"Ya ini sudah jalan hidup saya, Mas. Saya udah sayang sama lapak ini, sama pelanggan. Meski capek, tapi kalau dagangan laku, itu bikin bahagia,"
Pernah nggak kalian ketemu sama pedagang yang bikin jengkel? Yang suka naikin harga seenaknya, atau melebih-lebihkan kualitas barang yang dijual? Di zaman sekarang, makin sulit membedakan mana pedagang yang jujur dan mana yang sekadar pintar merayu. Tipuan bisa datang dari mana saja baik dari toko online di e-commerce maupun dari pedagang kaki lima atau pasar tradisional.
Namun jangan salah, di tengah maraknya kecurangan dan sekadar pintar merayu, masih banyak pedagang yang tetap memegang nilai kejujuran. Mereka berdagang bukan hanya demi keuntungan semata, tetapi juga untuk menjaga kepercayaan pelanggan. Salah satunya adalah Bu Astuti, seorang pedagang pasar tradisional yang sudah bertahun-tahun mengais rezeki di Pasar Beringharjo, Yogyakarta.
Saya mengenal Bu Astuti sejak sering mampir ke lapaknya setiap kali pulang ke kampung halaman. Lapaknya memang tidak besar, tetapi selalu ramai pengunjung. Senyumnya ramah, pelayanannya cepat, dan yang paling penting beliau selalu berkata jujur tentang kualitas barang yang dijualnya. Dari situ, saya tertarik mengenal lebih jauh siapa sebenarnya sosok di balik lapak yang sederhana ini. Dalam artikel ini, saya ingin membagikan kisah tentang perjuangan, kejujuran, dan ketulusan seorang ibu yang bertahan di tengah persaingan pasar yang makin sengit.

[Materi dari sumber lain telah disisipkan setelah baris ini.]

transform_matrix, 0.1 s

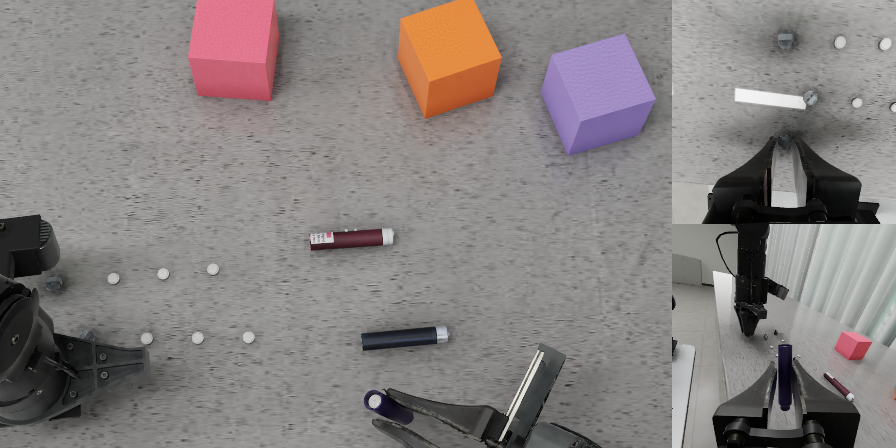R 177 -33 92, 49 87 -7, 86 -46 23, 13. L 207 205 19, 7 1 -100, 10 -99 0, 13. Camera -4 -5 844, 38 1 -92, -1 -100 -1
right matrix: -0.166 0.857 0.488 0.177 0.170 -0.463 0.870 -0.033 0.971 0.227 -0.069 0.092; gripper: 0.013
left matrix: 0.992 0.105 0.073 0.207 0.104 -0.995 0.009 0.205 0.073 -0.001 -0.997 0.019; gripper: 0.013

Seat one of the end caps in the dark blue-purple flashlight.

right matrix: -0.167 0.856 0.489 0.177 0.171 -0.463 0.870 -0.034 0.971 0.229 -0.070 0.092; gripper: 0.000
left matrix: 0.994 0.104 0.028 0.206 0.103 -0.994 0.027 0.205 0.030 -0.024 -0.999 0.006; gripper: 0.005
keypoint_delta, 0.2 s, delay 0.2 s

Bu Astuti bukanlah pendiri lapaknya sendiri. Beliau meneruskan usaha yang dulu dirintis oleh orang tuanya.
"Kalau ini tuh, jualan saya tuh kan neruskan peninggalan orang tua. Jadi, nggak dari pertama,"Â ucapnya pelan, mengenang masa lalu.
Sebagai anak sulung, beliau merasa bertanggung jawab melanjutkan usaha orang tuanya yang telah memberikan penghidupan bagi keluarganya selama bertahun-tahun. "Sayang kalau nggak ada yang nerusin," tambahnya.

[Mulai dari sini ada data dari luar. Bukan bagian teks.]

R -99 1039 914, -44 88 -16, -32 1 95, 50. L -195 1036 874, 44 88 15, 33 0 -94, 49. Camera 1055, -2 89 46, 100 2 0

Menurut Bu Astuti, kondisi Pasar Beringharjo dulu sangat berbeda dengan sekarang. Dulu pasar hanya terdiri dari bangunan satu lantai dengan susunan kios yang masih semrawut. "Dulu pasarnya nggak begini, Mas. Ya, di bawah itu. Belum bertingkat tiga kayak sekarang ini,"Â katanya. Beliau mengalami sendiri proses renovasi pasar hingga menjadi bangunan tiga lantai yang lebih tertata dan modern seperti sekarang.
Kini, kios-kios dikelompokkan berdasarkan jenis barang. "Di depan batik dan baju-baju, di belakang sayur, terus di bawah ada ikan. Jadi nggak campur-campur, lebih enak pembeli juga nyarinya," jelasnya. Penataan ini memudahkan pembeli untuk menemukan kebutuhan mereka dan menciptakan kenyamanan berbelanja.

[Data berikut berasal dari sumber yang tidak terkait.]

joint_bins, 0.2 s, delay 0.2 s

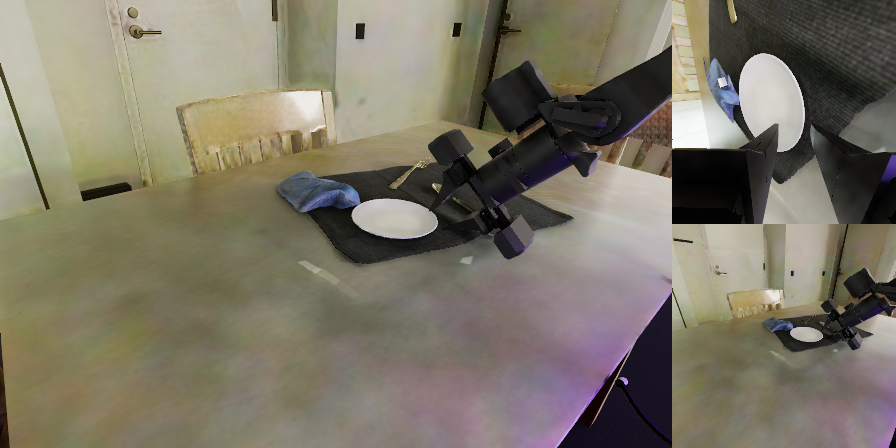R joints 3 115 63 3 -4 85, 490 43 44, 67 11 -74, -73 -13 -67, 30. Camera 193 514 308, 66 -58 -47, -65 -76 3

Bu Astuti bersyukur karena lapak yang ditempatinya adalah milik pribadi. "Kalau tempat saya ini udah punya sendiri. Cuma bayar karcis aja per bulan," tuturnya. Biaya karcis yang dibayarnya sebesar Rp300.000 per bulan, jauh lebih ringan dibandingkan dengan pedagang lain yang menyewa tempat. "Kalau yang nyewa bisa sampai Rp1,5 juta per bulan. Tapi katanya sih udah nggak bayar karcis lagi," tambahnya.